Coding projects

Classifying emotion elicited by failing form

Short but sweet
Duration
Feb 1, 2019
-
now
Jun 1, 2019
Type of project
University work
Tags
Affective Computing
Machine Learning
Programming
Research
Learnt skills
Python
Usability testing
Key work

Applications/websites don't always run as smoothly as desired, which can elicit negative emotions in its users. The field of Human Computer Interaction might be able to benefit from taking the affective state of the user into account during their interactions, to soften such blows. Measuring a user's emotion will, undeniably, raise some ethical questions. In this machine learning project, we focussed on trying to classify the emotions of 20 participants in relation to a two-time failed sign up process.

Project images
No pictures found.
Method
The failing form that users filled in 3 times before it succeeded. They filled it in under the pretence of joining a different kind of study.

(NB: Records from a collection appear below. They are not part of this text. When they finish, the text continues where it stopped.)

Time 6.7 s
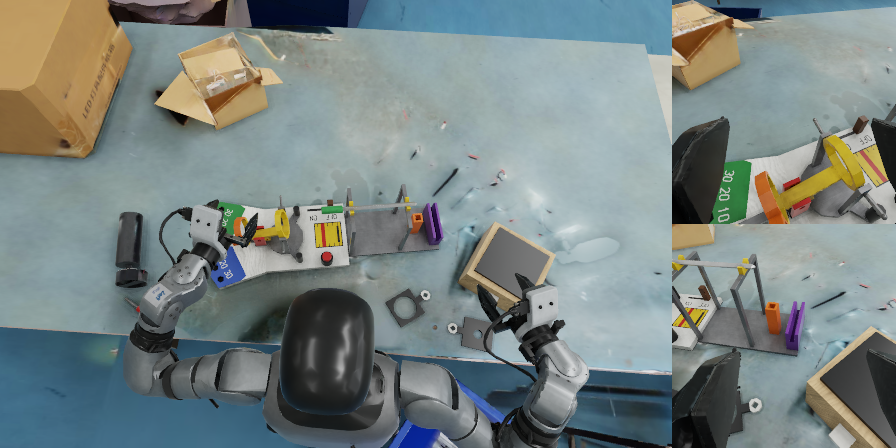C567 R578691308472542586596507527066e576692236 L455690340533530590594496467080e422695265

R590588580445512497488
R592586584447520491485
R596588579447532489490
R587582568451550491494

Previous papers have identified annoying factors in HCI, such as persistent pop-ups. With this university project, we tried to determine whether negative emotions, caused by annoying factors, can actually be measured. As mentioned briefly, participants of our experiment had to fill-in a sign up form that failed two times before succeeding, making them lose their information two times. We had several questions with regards to participants' emotions during this experience, such as: "How accurately can heart rate, galvanic skin response (sweat) and action units (sets of facial muscles) classify disappointment and frustration?'' and ''Which measurement (combination) works best in differing these emotions?''

We assumed that users would feel disappointment on the first time of losing their information and frustration after the second time. We made them fill in a post session questionnaire to test this assumption and verify a ground truth. We also measured their action units, heart rate and galvanic skin response during the experiment and used these features in various machine learning algorithms to classify between feelings of a neutral state (i.e. their state before starting to fill in the form), their ''after'' first submit state and ''after'' second submit state.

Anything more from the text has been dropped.